Before my current team, every 1 GitHub repo = 1 Rproj and life was good. Now, 1 GitHub repo = many Rproj: our main GitHub repo holds most of our modeling/analysis code, and we typically open up subfolders for specific projects. To work on the projects more easily, each project folder houses an Rproj and lives on its own branch until it's completed.
When working on two projects simultaneously, it can get confusing. If you create a new Rproj/subfolder on a branch, you can't open it from RStudio unless you switch branches via the terminal/Git client (because the Rproj itself doesn't exist in certain branches).
Overall this set-up is something I can work with (like creating folders/Rproj on master first or just using a Git client), but has many points of friction. Any guidance or suggestions on how to better deal with this workflow is appreciated!
I think rather than having multiple R projects / packages in one repo you are better off creating a GitHub organization with multiple git projects inside it. Then each project can have branches, separate issues etc.
I understand the benefit of the multi-repo approach, but the volume (~10 people working on 1-2 analysis projects/month) makes finding and navigating between these repos a problem. Not sure if we can split our team from the GH organization that is shared across the company, but in any case, a total organizational overhaul likely out of my control.

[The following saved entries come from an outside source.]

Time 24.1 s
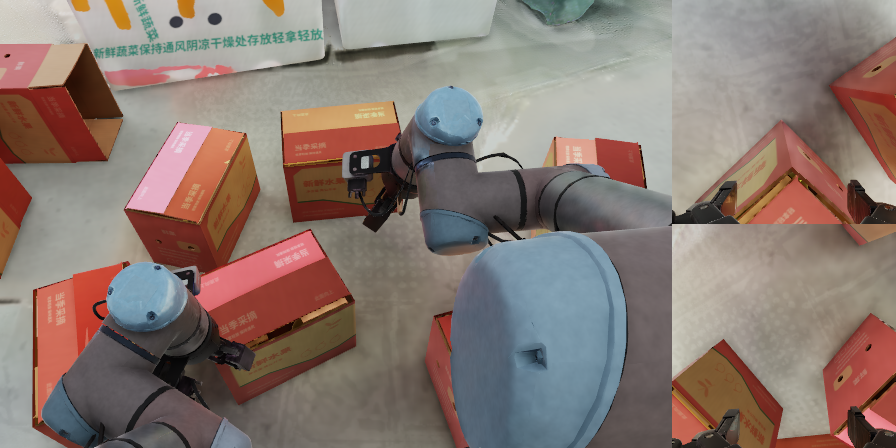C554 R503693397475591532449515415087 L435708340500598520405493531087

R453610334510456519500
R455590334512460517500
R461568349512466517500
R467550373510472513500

In the process of thinking about this problem, I discovered vibrant debates about "monorepos" versus "polyrepos" in the software development world. I feel like many of the cost/benefits are similar in this case, but a major advantage of the monorepo approach for data science is that it better preserves relationships between small (1-2 mo) analysis projects.
A hacky fix I've had for this (which isn't ideal!) is having an .Rproj in each subfolder (project), and also an .Rproj in the main folder (repo) -- then you can open the repo .Rproj, switch branches, and open the project .Rproj. I don't know if it's much different than using the terminal or a git client to switch branches, but at least it keeps the whole workflow inside RStudio.